Ground-truth prediction matching

Question

Ground-truth prediction matching

mattmagic149 opened this issue 4 years ago · comments

Hi,

I am currently working on a segmentation evaluation for grand-challenge using evalutils.
Locally the evaluation works perfectly fine. Once uploaded to grand-challenge I get this error:

Output: Traceback (most recent call last): File "/usr/local/lib/python3.7/runpy.py", line 193, in _run_module_as_main "__main__", mod_spec) File "/usr/local/lib/python3.7/runpy.py", line 85, in _run_code exec(code, run_globals) File "/opt/evaluation/evaluation.py", line 152, in <module> CadaSegmentation().evaluate() File "/home/evaluator/.local/lib/python3.7/site-packages/evalutils/evalutils.py", line 415, in evaluate self.cross_validate() File "/home/evaluator/.local/lib/python3.7/site-packages/evalutils/evalutils.py", line 575, in cross_validate self._raise_missing_predictions_error(missing=missing) File "/home/evaluator/.local/lib/python3.7/site-packages/evalutils/evalutils.py", line 481, in _raise_missing_predictions_error raise ValidationError(message) evalutils.exceptions.ValidationError: Predictions missing: you did not submit predictions for [hash_ground_truth -8.08165e+17 path_ground_truth /opt/evaluation/ground-truth/A151_labeledMasks... hash_prediction NaN path_prediction NaN _merge left_only Name: 22, dtype: object]. Please try again.

Apparently, my ground-truth is not matched by the prediction.

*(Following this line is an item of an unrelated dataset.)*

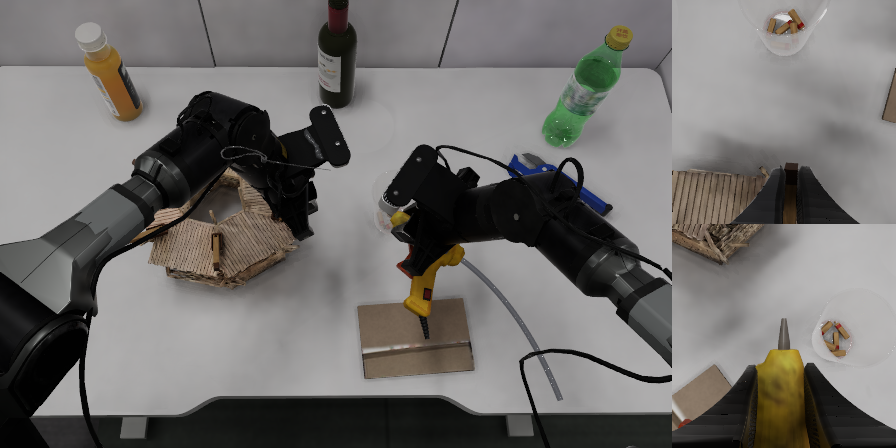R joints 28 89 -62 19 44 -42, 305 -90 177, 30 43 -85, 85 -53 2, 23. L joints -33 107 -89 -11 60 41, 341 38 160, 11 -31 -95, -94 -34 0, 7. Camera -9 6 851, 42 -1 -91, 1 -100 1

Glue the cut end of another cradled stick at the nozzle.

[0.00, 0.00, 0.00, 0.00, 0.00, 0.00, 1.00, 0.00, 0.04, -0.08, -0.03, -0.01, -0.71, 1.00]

However, this seems to be messy to debug, since it works locally when I run with ./test.sh.

Here is some further information on my code and data:
The dataset consists of compressed NIFITI images:

A022_labeledMasks.nii.gz
A144_M_labeledMasks.nii.gz
...
A151_labeledMasks.nii.gz

These files are located as described in my ground-truth folder. For the submission upload I zip all files.

My implementation inherited from the ClassificationEvaluation class, as described in the basic example. Additionally, I use the following file_sorter_key:

lambda fname: fname.stem.split('.')[0]

Cheers,

Matt

James Meakin · Answer 1 · Thu Jun 18 2020 01:28:24 GMT+0800 (China Standard Time)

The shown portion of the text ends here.